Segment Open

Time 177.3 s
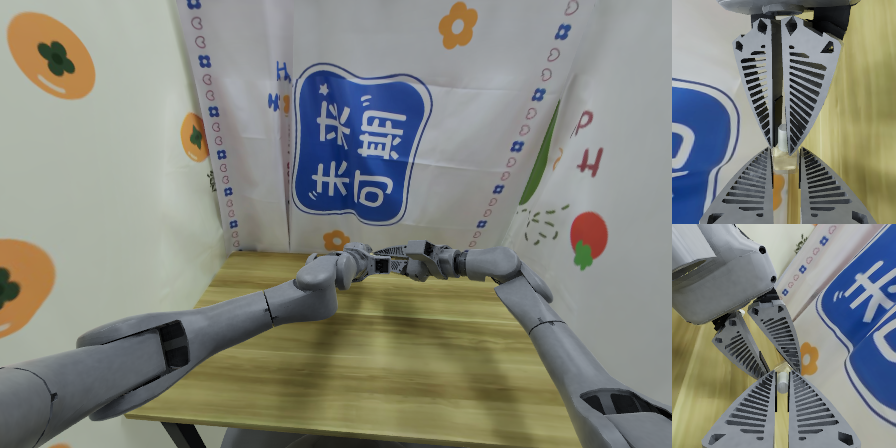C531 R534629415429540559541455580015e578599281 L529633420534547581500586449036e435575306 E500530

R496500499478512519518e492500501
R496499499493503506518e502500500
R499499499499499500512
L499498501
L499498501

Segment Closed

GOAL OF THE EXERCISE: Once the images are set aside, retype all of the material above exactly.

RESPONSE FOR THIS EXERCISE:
Time 177.3 s
C531 R534629415429540559541455580015e578599281 L529633420534547581500586449036e435575306 E500530

R496500499478512519518e492500501
R496499499493503506518e502500500
R499499499499499500512
L499498501
L499498501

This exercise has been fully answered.